Although the activity of the samples found continued at least since 2017, it was not immediately thoroughly studied, since it was initially mistaken for a regular cryptocurrency miner. Only after a comprehensive study, it turned out that the miner is only part of a more complex multi — platform structure with many plugins.
The researchers came to the conclusion that many modules allow attackers to use StripedFly as part of APT attacks, like a cryptocurrency miner or even a ransomware program. Accordingly, the list of possible motives of intruders is significantly expanded-from financial gain to espionage.
At the same time, the report notes that the value of the Monero cryptocurrency extracted using the malicious module reached $ 542.33 at its peak on January 9, 2018 (for comparison, in 2017 its price was about $ 10). Now, in 2023, the value of the cryptocurrency is kept at the level of $ 150.
The use of the miner is considered by researchers as a red herring, and the main goals of intruders are data theft and hacking systems using other modules. Moreover, the module for mining is a key factor, because of which the threat was not fully detected for a long time.
In addition to mining, attackers have many opportunities to covertly spy on victims. Malware collects credentials every two hours: This can include usernames and passwords for logging in to the site or connecting to Wi-Fi, or personal data of a person, including name, address, phone number, place of work and position. StripedFly can also discreetly take screenshots on the victim's device, gain full control over it, and even record voice data from the microphone.
Interestingly, the source of the initial infection remained unknown for a long time. Further investigation revealed that the attackers were using their own implementation of the EternalBlue "SMBv1" exploit for this purpose.
So, the final StripedFly payload (system.img) includes a custom lightweight Tor client to protect network communications from interception (the control server is located in Tor), can disable the SMBv1 protocol, and can also be distributed to other devices running Windows and Linux using SSH and the already mentioned EternalBlue exploit.
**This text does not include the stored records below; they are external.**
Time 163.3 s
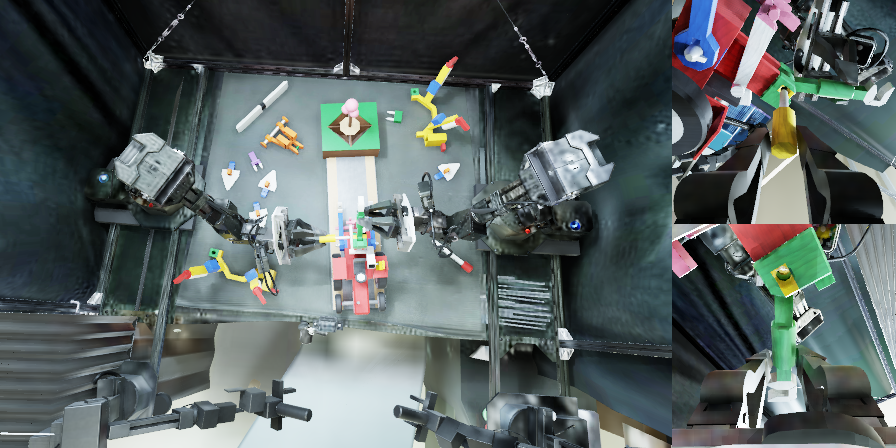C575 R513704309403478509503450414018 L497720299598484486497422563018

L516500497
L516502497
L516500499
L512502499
The Bitbucket repository, which delivers the last stage payload to Windows systems, shows that about 60,000 infections were made from April 2023 to September 2023.
According to experts, since February 2022, StripedFly has infected at least 220,000 Windows systems, but statistics for an earlier period are not available, and the repository itself was created in 2018. As a result, according to the researchers, StripedFly has already infected at least a million devices in total.
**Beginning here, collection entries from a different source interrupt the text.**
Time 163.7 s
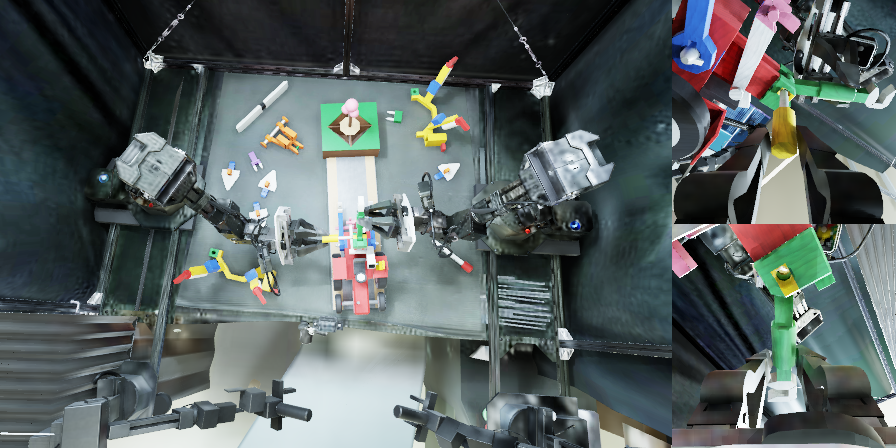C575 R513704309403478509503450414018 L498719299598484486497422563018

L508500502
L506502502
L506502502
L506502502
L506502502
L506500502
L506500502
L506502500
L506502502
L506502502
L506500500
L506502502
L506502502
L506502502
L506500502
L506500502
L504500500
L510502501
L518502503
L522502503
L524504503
It is also worth noting that the researchers found a connection between StripedFly and the old ThunderCrypt cryptographer, which appeared back in 2017. In particular, both malware programs use the same codebase and interact with the same management server located at ghtyqipha6mcwxiz [.] onion:1111.
In terms of functionality and a set of modules, ThunderCrypt turned out to be surprisingly similar to StripedFly. Here, too, there is a Tor client, a configuration repository, a malware update/removal module, and a module for conducting intelligence. There is only one notable exception — the absence of the SMBv1 infection module.
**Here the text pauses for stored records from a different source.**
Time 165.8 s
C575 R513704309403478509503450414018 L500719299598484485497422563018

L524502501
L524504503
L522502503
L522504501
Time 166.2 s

"What is the true purpose of [StripedFly]? This remains a mystery. Although the ThunderCrypt ransomware suggests a financial motive for its authors, one wonders why they didn't choose a more lucrative path. Usually, ransomware authors collect anonymous ransoms, but this case seems to be an exception.
The question remains open, and only the people who created this mysterious malware know the answer. It is difficult to accept the idea that such sophisticated and professionally designed malware can serve such trivial purposes, given that all the evidence suggests otherwise," the analysts conclude.